7

Within the Sigmoid Squishification function,

f(x) = 1/(1 + e^(-x))

"e" is unnecessary, as it can be replaced by any other value that is not 0 or 1. Why is "e" used here?

As shown below, the function is working well without that, and in replacement, any other number that's greater than 1. All of them

  • Squish the number between 0 and 1
  • Reach (0, 0.5)
  • Make an "S" curve
  • Has a working derivative
  • Have similar derivatives, with Maximas varying on the replacement of Euler's number

The function and derivative with "d" as the parameter replacement can be written as:

const sigmoid = (x, d) => 1/(1 + d**(-x));
const sigmoid_derivative = (x, d) => (d**x) * Math.log(d) / ((d**(x)) + 1)**2;

https://www.desmos.com/calculator/xpkhdijt3v

enter image description here

Jake
  • 81
  • 4
  • 4
    Using $e^{-x}$ is a writing convention, what you really use is the standard library function $\exp(-x)$. The implementation of $\exp(x)$ is optimized, with guaranteed error rate. The power function for $d^x$ is composite of other primitive library functions, with much overhead to guarantee similar error rates. – Lutz Lehmann Aug 14 '23 at 06:20
  • 3
    Remember that $a^x=e^{x log a}$. So yeah, they are all the same, its just easier to work with $e$ – Ander Biguri Aug 14 '23 at 14:48
  • The point of using the sigmoid with $e$ is that you can simply calculate the derivative using the equation $f'(x) = f(x)(1 - f(x))$. Using a built-in method to calculate the derivative defeats the purpose of using the sigmoid function, which is that it has a derivative with a simple algebraic form in terms of $f$. – Charles Hudgins Aug 15 '23 at 02:47

4 Answers4

18

The choice of $e$ is convenient when taking derivatives.

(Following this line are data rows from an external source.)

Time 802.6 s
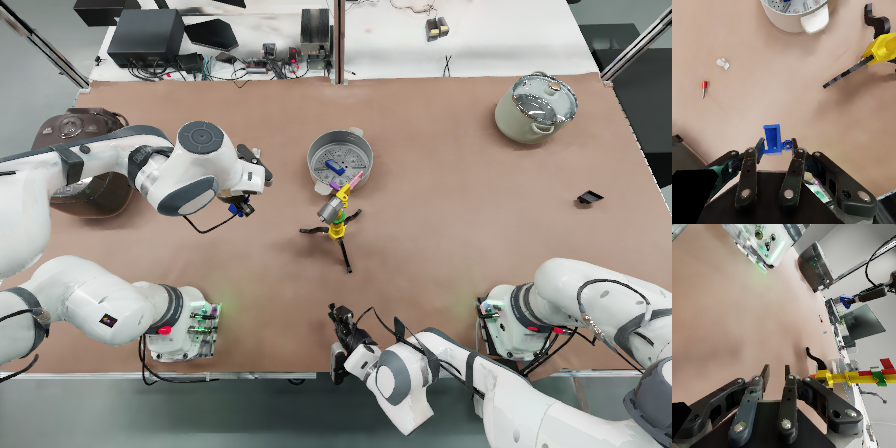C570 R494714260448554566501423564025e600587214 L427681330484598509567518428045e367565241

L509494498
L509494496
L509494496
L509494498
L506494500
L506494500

Compare $\frac{d}{dx} \exp(x)$ to $\frac{d}{dx} a^x$ for any other $a > 0$.

Sycorax
  • 453
  • 5
  • 12
5

If $d$ is a positive real number different from $1$, then

$$d^{-x}=e^{-x\ln(d)}$$

So $d^{-x}$ is obtained from $e^{-x}$ by a horizontal shrink (when $\ln(d)>1$, that is $d>e$) or by a horizontal stretch (when $\ln(d)<1$, that is $0<d<e$).

The general shape of the graph is the same but it is raising faster from (close to) $0$ to (close to) $1$ when $d$ is large.

The choice of $e$ is convenient as the derivative of $e^x$ is slightly simpler than $d^x$ (as explained by @Sycorax), making it the default choice in the mathematical literature.

Taladris
  • 151
  • 1
  • 2
    Worth noting that the horizontal scaling is learnable by the network by scaling the weights. So no generalisation is lost. – Neil Slater Aug 14 '23 at 06:30
5

To add to other answers: Note that the usefulness of $e$ as the base is not limited to this particular case of sigmoid activation function. It is the go-to base in so many areas of mathematics because of many nice properties (including the reasons given in other answers); see e.g. the exponential function in Wikipedia.

In fact, the choice is so natural (pun intended) that if any other base was chosen, people would ask the question "$d$ is unnecessary, why not just use $e$ as the base?"

JiK
  • 151
  • 2
2

$f$ is the unique function such that $f(0) = \frac{1}{2}$ and $f'(x) = f(x)(1 - f(x))$. Using $e$ is necessary to make sure the derivative takes this very simple form.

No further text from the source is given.